Я поднял крышку крайнего к себе сундука. Моим глазам предстали связанные ленточками стопки писем. Сбоку от них лежала потрепанная книга, оказавшаяся Часословом, но с рукописными пометками на полях. Под ней нашлись тетради с какими-то расчетами, но видимо не относящимися к торговому делу, раз их не отнесли к тем бумагам из контор, что хранились в другой комнате.

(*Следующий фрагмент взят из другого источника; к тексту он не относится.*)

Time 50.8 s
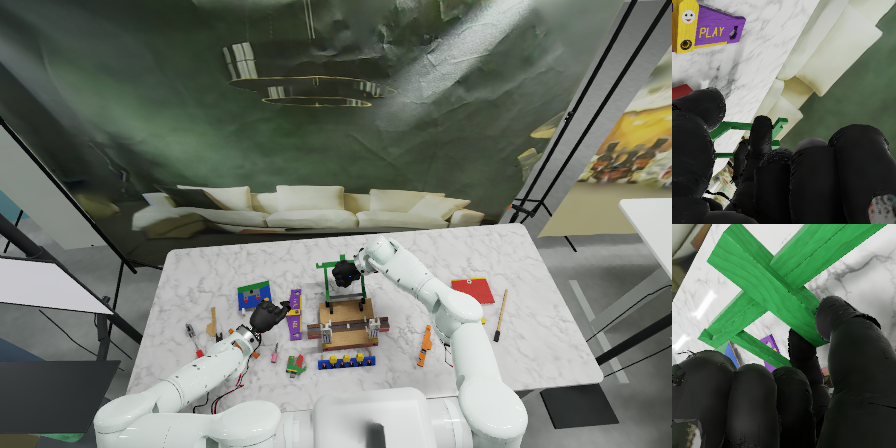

И последним я достал блокнот, оказавшийся, то ли переписанным от руки сборником стихов, то ли и вовсе личным сочинительством кого-то, кто обитал в доме, откуда его изъяли — я был не силен в поэзии, а потому авторства строк определить с ходу не сумел. Дальше, вглубь сундука, я не полез.

— Видите, Николай Алексеевич, ничего интересного и тем более ценного. А потому и непонятно, зачем тем хулиганам, что сюда пробрались, нужно было переворачивать их и перерывать содержимое. Что искали? — и женщина потерянно развела руками.

Вот и я бы хотел это знать… но, как и на кладбище, в библиотеке похоже, я на этот вопрос ответа тоже не найду. И спросил о другом:

— Все сундуки были перевернуты? И что разорили в тех помещениях? — кивнул я на анфиладу комнат, оставшуюся за нашими спинами.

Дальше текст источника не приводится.